In 2016, Broadway Pharmacy in Bexleyheath had just started offering Alphega’s Growing Healthy scheme. “It never really took off, because we couldn’t get funding through the local authority,” says pharmacist Bipin Patel. “We still have our own weight reduction service with Lipotrim and this does quite well, attracting one or two people into the pharmacy every week, depending on how actively we’ve been marketing ourselves. Most people hear about our weight loss service by word of mouth, and we mention it during the New Medicine Service and MURs. The Lipotrim service is similar to when we launched it, although we now also offer a diabetes awareness service and a healthy heart service so we can give appropriate advice if it is relevant. We attract people of all ages and they come in weekly to be weighed and discuss how they are getting on.”
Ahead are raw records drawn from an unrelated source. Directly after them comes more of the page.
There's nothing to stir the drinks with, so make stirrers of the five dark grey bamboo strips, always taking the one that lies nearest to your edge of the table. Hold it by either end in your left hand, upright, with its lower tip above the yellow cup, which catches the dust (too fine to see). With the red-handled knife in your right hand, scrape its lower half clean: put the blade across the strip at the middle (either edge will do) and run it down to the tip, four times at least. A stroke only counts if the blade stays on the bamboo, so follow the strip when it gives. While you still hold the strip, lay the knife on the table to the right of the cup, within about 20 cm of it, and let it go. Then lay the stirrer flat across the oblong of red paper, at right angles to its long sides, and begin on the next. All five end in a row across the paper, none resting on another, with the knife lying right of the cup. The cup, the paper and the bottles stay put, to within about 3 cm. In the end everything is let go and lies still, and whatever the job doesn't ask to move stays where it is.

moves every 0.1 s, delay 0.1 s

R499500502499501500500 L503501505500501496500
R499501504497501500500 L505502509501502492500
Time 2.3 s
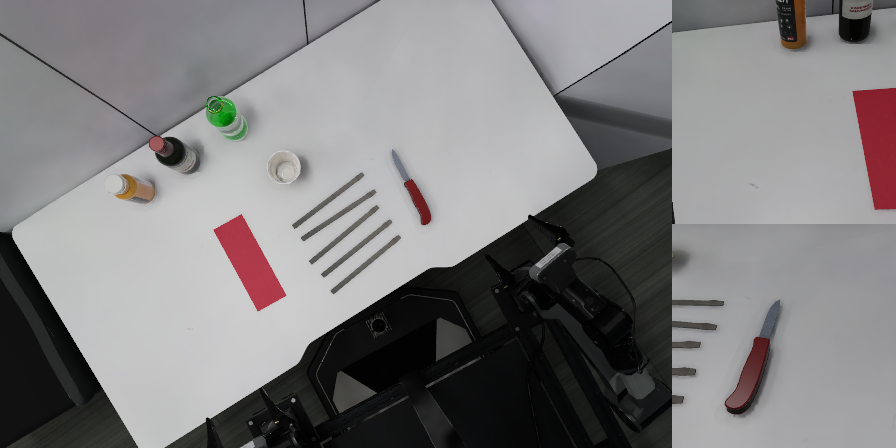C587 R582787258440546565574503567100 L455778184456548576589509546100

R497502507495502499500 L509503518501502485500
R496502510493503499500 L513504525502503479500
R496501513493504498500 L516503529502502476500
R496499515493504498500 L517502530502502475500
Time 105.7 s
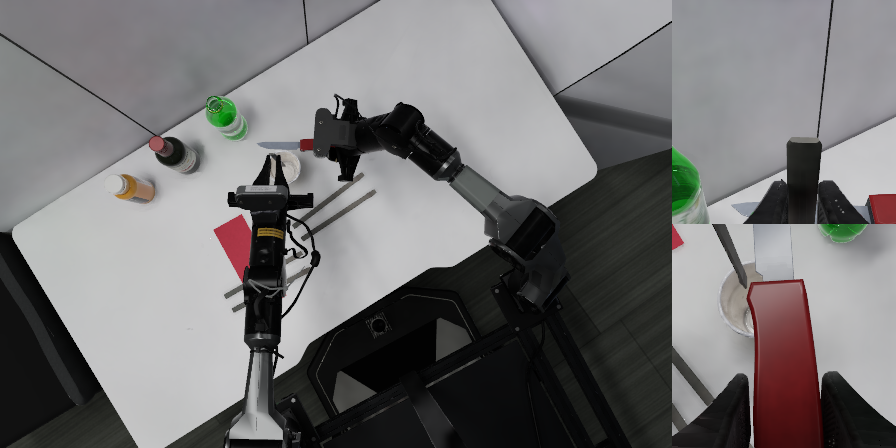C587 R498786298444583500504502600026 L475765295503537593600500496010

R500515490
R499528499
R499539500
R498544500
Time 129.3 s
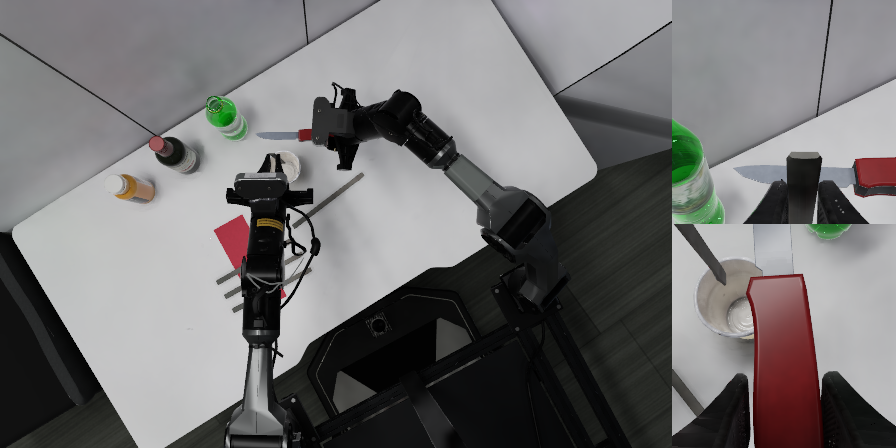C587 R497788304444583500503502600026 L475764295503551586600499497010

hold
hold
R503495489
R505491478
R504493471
In 2016, Whitworth Pharmacy in Fitzwilliam, Wakefield, was offering a free weight management service, and the local health authority recently commissioned a service in the area. “GPs refer patients to the commissioned weight management service for 12 weeks,” says pharmacist and manager Lynn James. “After this, the patients are given a list of pharmacies they can go to for further weight loss support. We’re still waiting for people to come in. It’s left to the patients, with no one to check up on them once they’ve finished their 12 weeks, but it’s still early days. We are hoping to see an increase in footfall once the service becomes more established. We still do regular weight checks for our customers, although not as many as we were doing two years ago when we had a big marketing push. We get referrals from GPs for blood pressure checks, so we discuss weight management and lifestyle factors at the same time.”